The People's assertion that any ground cited for revocation of parole is necessarily an “independent source of custody” is likewise belied by the language in Bruner referring to sources of custody which are “true” and “dispositive.”   Use of those words confirms the reality that some parole violations may be regarded as more serious than others, and that every potential ground for revocation of parole will not necessarily be viewed as a sufficient cause to take the defendant into custody.   In a case where several grounds for revocation have been cited, it may be impossible for the defendant to sustain his burden of proving which of them was “dispositive.”  (People v. Bruner, supra, 9 Cal.4th at p. 1193 and fn. 10, 40 Cal.Rptr.2d 534, 892 P.2d 1277 [noting that the defendant's burden of proof is an “onerous” one because “the record will rarely disclose which misdeeds were the dispositive causes of revocation”].)   Appellant's case, however, presents what may be the rare situation where that burden has been met.   Here, the undisputed evidence establishes that he is entitled to the credit he seeks.


The judgment is amended to grant appellant 159 days of presentence credits, consisting of 107 days of credit for time spent in custody, plus 52 days of conduct credit.   As so amended, the judgment is affirmed.   The superior court is directed to prepare an amended abstract of judgment in accordance with the foregoing, and to forward a certified copy of the amended abstract of judgment to the Department of Corrections.

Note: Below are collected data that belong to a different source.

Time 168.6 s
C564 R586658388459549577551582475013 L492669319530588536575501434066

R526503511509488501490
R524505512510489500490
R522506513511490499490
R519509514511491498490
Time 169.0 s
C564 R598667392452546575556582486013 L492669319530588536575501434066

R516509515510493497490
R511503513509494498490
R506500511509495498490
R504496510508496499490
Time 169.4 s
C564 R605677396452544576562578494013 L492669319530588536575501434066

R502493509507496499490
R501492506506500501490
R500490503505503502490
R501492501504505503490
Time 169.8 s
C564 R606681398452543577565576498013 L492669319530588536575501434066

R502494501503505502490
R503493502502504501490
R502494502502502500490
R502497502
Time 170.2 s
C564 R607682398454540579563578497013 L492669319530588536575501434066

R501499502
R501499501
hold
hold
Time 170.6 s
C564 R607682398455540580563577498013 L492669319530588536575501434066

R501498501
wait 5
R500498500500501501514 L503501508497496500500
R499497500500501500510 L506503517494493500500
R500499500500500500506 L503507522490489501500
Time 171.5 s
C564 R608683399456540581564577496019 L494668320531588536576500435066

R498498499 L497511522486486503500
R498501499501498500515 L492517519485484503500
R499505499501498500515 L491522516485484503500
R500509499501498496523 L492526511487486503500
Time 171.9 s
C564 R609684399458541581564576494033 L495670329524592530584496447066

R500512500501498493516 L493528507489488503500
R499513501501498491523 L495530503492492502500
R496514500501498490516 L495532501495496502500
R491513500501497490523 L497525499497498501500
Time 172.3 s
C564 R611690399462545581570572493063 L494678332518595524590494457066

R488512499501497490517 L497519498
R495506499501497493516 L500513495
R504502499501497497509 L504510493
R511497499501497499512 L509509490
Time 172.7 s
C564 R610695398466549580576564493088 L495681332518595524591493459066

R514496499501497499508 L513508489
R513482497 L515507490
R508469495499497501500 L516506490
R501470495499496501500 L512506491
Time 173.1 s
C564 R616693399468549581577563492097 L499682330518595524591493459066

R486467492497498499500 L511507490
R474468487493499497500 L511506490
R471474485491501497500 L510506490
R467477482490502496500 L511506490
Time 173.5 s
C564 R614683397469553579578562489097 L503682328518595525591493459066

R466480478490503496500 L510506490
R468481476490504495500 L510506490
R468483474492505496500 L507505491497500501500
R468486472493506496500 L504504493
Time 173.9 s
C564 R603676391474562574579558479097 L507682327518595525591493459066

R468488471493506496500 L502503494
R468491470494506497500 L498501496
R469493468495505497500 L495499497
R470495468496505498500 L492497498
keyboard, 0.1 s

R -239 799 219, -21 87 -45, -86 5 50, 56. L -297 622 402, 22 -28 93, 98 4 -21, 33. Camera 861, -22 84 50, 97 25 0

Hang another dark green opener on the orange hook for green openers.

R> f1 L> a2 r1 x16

1.   All further statutory references are to the Penal Code.

2.   We note in this regard that although the substance of defense counsel's declaration was hearsay, it has not been argued below or on appeal that counsel was lying or mistaken about what the parole officer had told him.   As counsel pointed out below, the parole officer had an opportunity to contradict his declaration but did not do so.

HANLON, Associate Justice.

ANDERSON, P.J., and POCHÉ, J., concur.